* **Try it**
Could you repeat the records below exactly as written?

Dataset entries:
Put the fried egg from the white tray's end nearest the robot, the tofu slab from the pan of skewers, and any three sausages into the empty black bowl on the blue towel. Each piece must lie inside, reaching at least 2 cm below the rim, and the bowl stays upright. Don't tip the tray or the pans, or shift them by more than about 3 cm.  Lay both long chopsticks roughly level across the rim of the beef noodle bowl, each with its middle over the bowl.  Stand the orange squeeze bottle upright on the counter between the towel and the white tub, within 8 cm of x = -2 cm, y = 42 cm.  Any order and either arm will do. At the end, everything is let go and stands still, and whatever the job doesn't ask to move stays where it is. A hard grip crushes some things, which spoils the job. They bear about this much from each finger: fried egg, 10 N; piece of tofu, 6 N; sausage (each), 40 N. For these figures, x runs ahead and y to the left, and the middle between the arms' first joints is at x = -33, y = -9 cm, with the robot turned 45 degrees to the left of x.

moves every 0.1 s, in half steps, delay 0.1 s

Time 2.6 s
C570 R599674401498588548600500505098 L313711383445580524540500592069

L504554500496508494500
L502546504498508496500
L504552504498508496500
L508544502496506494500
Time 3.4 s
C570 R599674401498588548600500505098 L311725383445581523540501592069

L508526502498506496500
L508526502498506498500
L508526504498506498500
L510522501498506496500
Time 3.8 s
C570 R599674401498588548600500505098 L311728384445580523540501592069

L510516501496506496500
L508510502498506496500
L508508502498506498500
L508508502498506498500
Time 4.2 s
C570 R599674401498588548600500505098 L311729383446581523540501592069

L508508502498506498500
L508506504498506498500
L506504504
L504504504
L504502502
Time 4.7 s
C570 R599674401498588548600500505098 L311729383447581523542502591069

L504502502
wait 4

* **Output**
Put the fried egg from the white tray's end nearest the robot, the tofu slab from the pan of skewers, and any three sausages into the empty black bowl on the blue towel. Each piece must lie inside, reaching at least 2 cm below the rim, and the bowl stays upright. Don't tip the tray or the pans, or shift them by more than about 3 cm.  Lay both long chopsticks roughly level across the rim of the beef noodle bowl, each with its middle over the bowl.  Stand the orange squeeze bottle upright on the counter between the towel and the white tub, within 8 cm of x = -2 cm, y = 42 cm.  Any order and either arm will do. At the end, everything is let go and stands still, and whatever the job doesn't ask to move stays where it is. A hard grip crushes some things, which spoils the job. They bear about this much from each finger: fried egg, 10 N; piece of tofu, 6 N; sausage (each), 40 N. For these figures, x runs ahead and y to the left, and the middle between the arms' first joints is at x = -33, y = -9 cm, with the robot turned 45 degrees to the left of x.

moves every 0.1 s, in half steps, delay 0.1 s

Time 2.6 s
C570 R599674401498588548600500505098 L313711383445580524540500592069

L504554500496508494500
L502546504498508496500
L504552504498508496500
L508544502496506494500
Time 3.4 s
C570 R599674401498588548600500505098 L311725383445581523540501592069

L508526502498506496500
L508526502498506498500
L508526504498506498500
L510522501498506496500
Time 3.8 s
C570 R599674401498588548600500505098 L311728384445580523540501592069

L510516501496506496500
L508510502498506496500
L508508502498506498500
L508508502498506498500
Time 4.2 s
C570 R599674401498588548600500505098 L311729383446581523540501592069

L508508502498506498500
L508506504498506498500
L506504504
L504504504
L504502502
Time 4.7 s
C570 R599674401498588548600500505098 L311729383447581523542502591069

L504502502
wait 4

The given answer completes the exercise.